Although the title Data Scientist is not mentioned as often as other IT job titles, it has been in the IT world for a while and is becoming more important with the popularity of the Internet and eCommerce. What kind of skills should a data scientist have? It could be a long list, but I think a data scientist at least needs to be good at:
- Storytelling on some subjects
- Understanding on the structured and unstructured data
- Modeling the data in a traditional way such as EDW, or a modern way like Hadoop
- Statistical analysis and math knowledge
- Broader knowledge on modern data platforms like Hadoop, Spark, NoSQL
- Open-mindedness and a curiosity about new things
Also, to some extent, it is mandatory for this role to know about some programming languages such as Java, Perl, Python and Scala, etc. In general, it could be a combination of each core skill in analyzing, computation, math and engineering.
The language of Matlab and R are very good choices for the data statistical engineer. R language is dedicated in statistical computing and graphics that contain many built-in and customized packages. It operates on vector, data frame and array and provides many math statistical functions.
In a previous post regarding RHadoop, I talked about the RHadoop, a standalone project to bring R and Hadoop together.
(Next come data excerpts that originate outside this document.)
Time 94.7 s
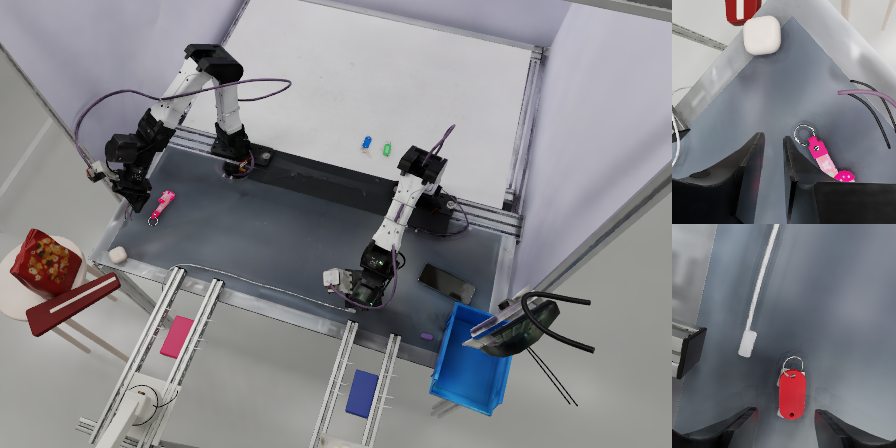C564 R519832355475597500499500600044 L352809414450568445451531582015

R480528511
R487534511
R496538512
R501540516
This enables people to make use of a distributed computing engine in the R environment.
The Spark community has released sparkR in version 1.4, a good initiative that enables data scientists to be more flexible on producing value out of data lakes with a powerful computation engine. Recently, we have upgraded our spark nodes to version 1.4, and we see the feature for R was designed similarly to other existing ones such as Java, Scala and Python.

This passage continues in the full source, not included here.